Site Overlay

Superiority: Gender Superiority and Cultural Superiority Depicted in Short Story Collection The Things Around Your Neck

The Things Around Your Neck
written by Chimamanda Ngozi Adichie

June Wang
Petula Wang
ELA3B
16 May 2021
Word count: 807
The fictional short story collection, The Things Around Your Neck written by Chimamanda Ngozi Adichie, consists of several short stories attributed to struggles Nigerian woman undergoes. Displaying the intersects for race, gender, and class, through sufficiently used perspectives. Where she granted the readers, a chance to step into the protagonists’ shoes as a commander or the character herself precisely. As a feminist, Adichie continues to use storytelling as an approach to awareness for equality and elimination of gender superiority as well cultural superiority.
Having Marriage arranged by family members instead of oneself mostly for wealth is the circumstance the protagonist of ‘The Arrangers of Marriage’ had to experience. She had her future western life with an American doctor arranged by her uncle, though shortly after she arrived, conditions turned out not as envisioned. For instance, Adichie constantly presents the reality gap throughout dialogues catalyzing her purpose towards the readers slowly through chronological order. In Adichie’s consideration, telling the story in a timely order could allow the readers to follow through the events in a more legible sense. Within this chapter, the protagonist continues to experience the effects of the more superior culture. “The officer had examined my foodstuffs as if they were spiders, her gloved fingers poking at the waterproof bags of ground egusi and dried onugbu leaves and uziza seeds, until she seized my uziza seeds. She feared I would grow them on American soil” (Adichie 126). Referring to the Nigerian food she brought to American seized by the customs due to mistrust in an unwelcome, surliness way.

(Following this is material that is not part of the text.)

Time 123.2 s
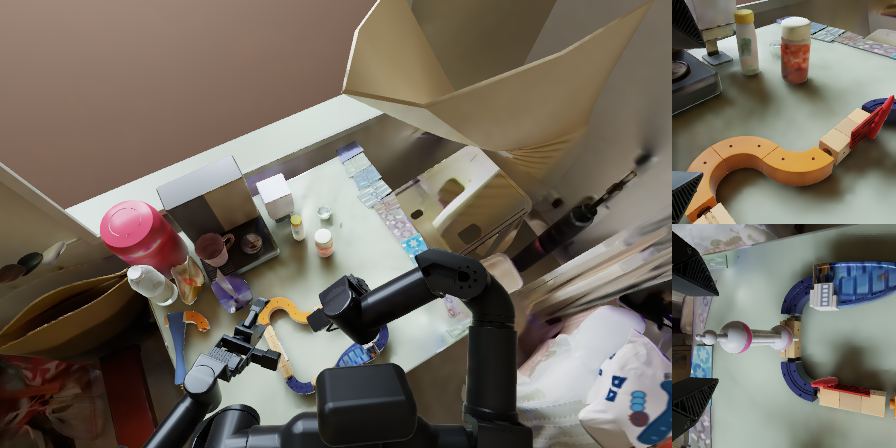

Subsequently, the unintended corrections for the way to speak came from her husband. ‘“Can we buy those biscuits?” I asked. The blue packets of Burton’s Rich Tea were familiar; I did not want to eat biscuits but I wanted something familiar in the cart. “Cookies. Americans call them cookies,” he said’ (Adichie 131). In two forms exhibited “superiority” mentioned above. Foremost demonstrated the verity the American doctor got to choose and possess a Nigerian woman, while the Nigerian woman would be facing abuses and incomprehensible voices while even making her own decision. “What have we not done for you? We raise you as our own and then we find you an ezigbo di! A doctor in America! It is like we won a lottery for you!” (Adichie 128). The Nigerian phrase ‘ezigbo’ meaning “good one”, distinctively placing women at a lower and inferior position, while males encountering as the more superior gender.
In the story ‘Imitation’ when the protagonist Nkem first moved to America, she too consists of an unrealistic fantasy of the American dream that’s not yet fractured. “We live in a lovely suburb near Philadelphia, she told her friends in Lagos on the phone. She sent them pictures of herself and Obiora near the Liberty Bell, proudly scrawled very important in American history behind the pictures, and enclosed glossy pamphlets featuring a balding Benjamin Franklin” (Adichie 20). The word choice such as “proudly” chosen to describe the situation of longing to be Americans, portrays the confident and yearning for the more superior culture. As both two-story depicts, the belief of America would bring opportunities of freedom and success results a blindless pursue. Furthermore, this behavior clearly clarifies cultural assimilation, where the process of adopting the traits of a culture and abandoning one’s.

Other than cultural superiority displayed, a more superior gender is depicted together with roles for different gender. “You should grow it back. Long hair is more graceful on a Big Man’s wife.” He makes a face when he says, “Big Man,” and laughs” (Adichie 32). The phrase “big man” was repeatedly applied on several occasions by Adichie as one of some examples displayed, used to portray the American version of the successful male. Depicting a more dominant gender with the grander power of discourse. Regardless as every two stories develop according to the timeline: we could perceive the controlling position of male characters beginning to diminish, while the social status of the female protagonist escalates. “You can wait until you get your papers and then leave,” Nia said. “You can apply for benefits while you get your shit together, and then you’ll get a job and find a place and support yourself and start afresh” (Adichie 140). Under Adichie’s delineation, the woman usually rises against the patriarchal system and gradually becomes the leader of their own life. Nevertheless, this is the limitation for this short story collection, where idealistic results turn out to be the outcomes.

Aside from the context of the story, Adichie used a first-person point of view in ‘The Arrangers of Marriage’ creating a suffocating sense for the readers. By continuously repeating words of “new husband” and “I”, readers would comprehend the story from a more enhanced perspective where they do not have control over their own life. “My new husband shut the door. (…), when he leaned on it and said, “You should say ‘Hi’ to people here, not ‘You’re welcome.’” (Adichie 129) While reading dialogues with commanding tones.  
 
 
Works Cited
Chimananda Ngozi Adichie, The Things Around Your Neck, HarperCollinsPublisher, Australia, HarperCollins e-books, March 2009.